É uma tatuagem no vão coração
Que mesmo com o tempo nunca se apaga
Mesmo tendo outro sempre está ali
E as suas lembranças é o que nos afaga

A qualquer momento ele se emerge
Quando o pensamento tão em si converge
Olhando as memórias que estão na saudade

Mas o ser tão tolo morrendo de orgulho
Faz do coração um simples pedregulho
Para não ferí-lo com a sua vaidade...



Diones Batista
261

Raimunda, a morte

Lembrando dos maravilhosos escritos do ilustre e saudoso Ariano Suassuna, que nomeu a dama da morte de Caetana, eu analisei e achei muito pertinente nomear a morte. Creio que assim ela parece menos assustadora já que sabemos que um dia estaremos frente a frente com ela. Uns mais cedo e outros mais tarde, mas sem falta ele visitará a todos nós. Mas não acho que o nome de Caetana faça jus ao trabalho da dona morte, na minha concepção Raimunda é um nome que combina mais com ela. Raimunda é um nome de origem germânica formado por duas palavras: - Ragin, que significa "conselho" e mund, que quer dizer "protetora". Segundo histórias antigas, na hora final, o ser ainda vivo reluta até não poder mais para não se desapegar do seu corpo ao qual já está tão acostumado. Diferentemente do que pensamos, dona morte a qual nomeei de Raimunda, não arranca a vida do corpo e a leva para o além. Ela chega de mansinho e com seu abraço carinhoso e suas palavras de afago no subconsciente do indivíduo o convence e avisa que já é hora de partir para o infinito e que sua missão já está cumprida fazendo-se necessário voltar a seu lar. E assim que o ser percebe e deixa-se ouvir entende que é chegada a hora de deixar aquilo que conhecia e ir agora aprender com o infinito criador de todas as coisas. Ao desapegar-se do corpo, dona Raimunda o guia e proteje pelo caminhos das sombras até a casa do pai de todos nós. E diferente do que muitos dizem, a morte é apenas o começo. Lembrando ainda dos escritos de Suassuna, sábias foram as palavras do personagem Chicó d'O Auto da Compadecida que disse que quando o ser morre "cumpriu sua sentença. Encontrou-se com o único mal irremediável, aquilo que é a marca do nosso estranho destino sobre a terra, aquele fato sem explicação que iguala tudo o que é vivo num só rebanho de condenados, porque tudo o que é vivo, morre."



Diones Batista

Referências:
SUASSUNA, A. O Auto da Compadecida.
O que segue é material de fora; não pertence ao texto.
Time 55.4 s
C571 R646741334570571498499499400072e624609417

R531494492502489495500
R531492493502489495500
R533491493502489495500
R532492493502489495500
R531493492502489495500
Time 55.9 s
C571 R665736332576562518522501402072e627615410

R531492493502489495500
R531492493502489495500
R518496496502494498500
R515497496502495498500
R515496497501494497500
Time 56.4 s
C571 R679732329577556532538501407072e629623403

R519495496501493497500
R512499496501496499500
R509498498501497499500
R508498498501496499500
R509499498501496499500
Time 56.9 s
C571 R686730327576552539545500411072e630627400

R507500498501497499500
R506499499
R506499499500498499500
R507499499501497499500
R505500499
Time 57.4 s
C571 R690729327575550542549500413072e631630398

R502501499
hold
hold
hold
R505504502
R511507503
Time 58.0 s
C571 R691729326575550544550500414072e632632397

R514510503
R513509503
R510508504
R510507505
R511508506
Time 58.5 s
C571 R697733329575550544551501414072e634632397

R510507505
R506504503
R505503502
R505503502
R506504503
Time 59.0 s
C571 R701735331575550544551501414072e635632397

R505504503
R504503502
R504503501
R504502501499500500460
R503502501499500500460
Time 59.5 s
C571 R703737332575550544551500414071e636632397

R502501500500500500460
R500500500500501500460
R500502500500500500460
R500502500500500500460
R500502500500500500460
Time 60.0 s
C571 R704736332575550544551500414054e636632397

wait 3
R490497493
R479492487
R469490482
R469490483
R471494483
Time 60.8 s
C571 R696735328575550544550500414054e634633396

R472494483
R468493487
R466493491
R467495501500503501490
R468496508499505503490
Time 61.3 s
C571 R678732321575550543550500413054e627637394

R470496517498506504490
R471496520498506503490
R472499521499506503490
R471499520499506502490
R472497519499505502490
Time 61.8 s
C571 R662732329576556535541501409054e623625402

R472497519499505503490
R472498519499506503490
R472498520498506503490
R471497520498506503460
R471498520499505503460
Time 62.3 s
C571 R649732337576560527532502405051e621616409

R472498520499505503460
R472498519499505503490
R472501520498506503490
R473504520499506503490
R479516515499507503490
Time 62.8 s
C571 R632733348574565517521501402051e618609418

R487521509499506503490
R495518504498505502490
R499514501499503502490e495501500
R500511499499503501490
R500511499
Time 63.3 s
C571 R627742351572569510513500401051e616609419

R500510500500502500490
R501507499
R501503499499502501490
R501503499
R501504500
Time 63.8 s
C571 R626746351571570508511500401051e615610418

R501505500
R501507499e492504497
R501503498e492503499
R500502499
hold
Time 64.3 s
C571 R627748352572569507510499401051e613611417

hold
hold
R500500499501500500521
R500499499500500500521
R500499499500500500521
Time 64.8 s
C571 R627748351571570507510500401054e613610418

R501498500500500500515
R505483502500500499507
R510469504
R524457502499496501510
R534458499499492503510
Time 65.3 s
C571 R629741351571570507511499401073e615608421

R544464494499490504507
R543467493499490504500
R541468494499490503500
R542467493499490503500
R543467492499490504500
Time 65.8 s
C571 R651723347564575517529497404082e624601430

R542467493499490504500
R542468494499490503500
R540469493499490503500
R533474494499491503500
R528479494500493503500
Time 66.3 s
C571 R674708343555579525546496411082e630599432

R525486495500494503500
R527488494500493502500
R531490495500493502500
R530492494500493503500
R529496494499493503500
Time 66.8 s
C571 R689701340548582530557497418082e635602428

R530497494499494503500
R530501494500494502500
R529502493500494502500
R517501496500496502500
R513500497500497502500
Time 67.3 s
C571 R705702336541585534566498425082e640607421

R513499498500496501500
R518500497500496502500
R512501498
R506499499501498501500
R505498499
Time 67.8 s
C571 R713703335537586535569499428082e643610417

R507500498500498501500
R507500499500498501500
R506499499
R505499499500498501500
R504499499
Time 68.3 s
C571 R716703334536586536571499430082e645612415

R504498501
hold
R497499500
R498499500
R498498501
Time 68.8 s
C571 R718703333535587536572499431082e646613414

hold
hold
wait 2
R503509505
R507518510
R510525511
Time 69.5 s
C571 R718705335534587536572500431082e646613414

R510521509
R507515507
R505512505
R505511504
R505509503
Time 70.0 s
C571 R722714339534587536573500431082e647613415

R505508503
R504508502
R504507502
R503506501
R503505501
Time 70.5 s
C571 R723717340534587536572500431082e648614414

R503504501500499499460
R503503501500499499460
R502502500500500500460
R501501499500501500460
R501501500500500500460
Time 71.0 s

Rio de Janeiro: Livraria AGIR Editora. 1975.
305

Amor de ilusão

Lembrando dos beijos que um dia me destes
Fico aqui pensando se deixou-me a sorte
De me dar resposta tu se abstivestes
Pra o sofrimento deu-me um passaporte

Nosso amor de ilusão tu adormecestes
Hoje o peito sangra com um profundo corte
O coração de pedra tu amolecestes
Depois o entregastes a dama da morte

Hoje vivo triste, só e amargurado
Como um andarilho que é abandonado
Nas estradas secas da desilusão

Vou fazer agora um abaixo-assinado
Pra aceitar de novo eu ser seu amado
Me arrancando assim desta solidão


Diones Batista
630

Irmãos

Nesse momento morreu mais um preto na favela
Filho de Dandara, filho de Mandela
Fiho de Zumbi, filho de Marighella
Passa só como mais um caído na viela
E de repente surge um grito no alarido:
- Aaahhhhh... Se não fosse bandido não tinha morrido!
Mas era só mais um pedreiro
Que trabalhou o dia inteiro
Pra poder juntar dinheiro
Pra sua família ter
O alimento pra comer...
E a furadeira foi confudida com pistola
E hoje seu filho no sinal pede esmola
E a cor da pele foi o julgamento inicial
Que em mais uma vida pôs um ponto final.


Diones Batista
286

Solidão

No meio de tanta gente
E ainda me sinto só
Ao lembrar-me dos teus beijos 
Na garganta dá um nó
Desmorona os sentimentos 
Transformando tudo em pó


Diones Batista
235

Luta

Estava no escuro e com frio
Estava sem saber pra onde ir, desnorteado!
Estava sem saber o que fazer, estagnado!
Estava perdido na perdição da perda!
Estava sem saber qual foi minha perda
Até que ao longe vejo uma chama
Que me aquece e me ilumina
Que me mostra a minha sina
Que me mostra o caminho
E como que da água pra o vinho
Descubro agora o que sou
De onde vim e pra onde vou
E essa chama se chama luta
Que de longe o grito se escuta!


Diones Batista
591

Paixão

A paixão quando acomete
A vida de um sujeito
Se encarna  no coração
Se entranha dentro do peito
Se espalhando pela alma
De um jeito que não tem jeito


Diones Batista
384

Exílio

Milhões de irmãos e irmãs
A força foram trazidos
Da Mãe África arrancados
Nessa terra exauridos
E até mesmo nossas crenças 
Delas somos proibidos


Diones Batista
660

Comentários (3)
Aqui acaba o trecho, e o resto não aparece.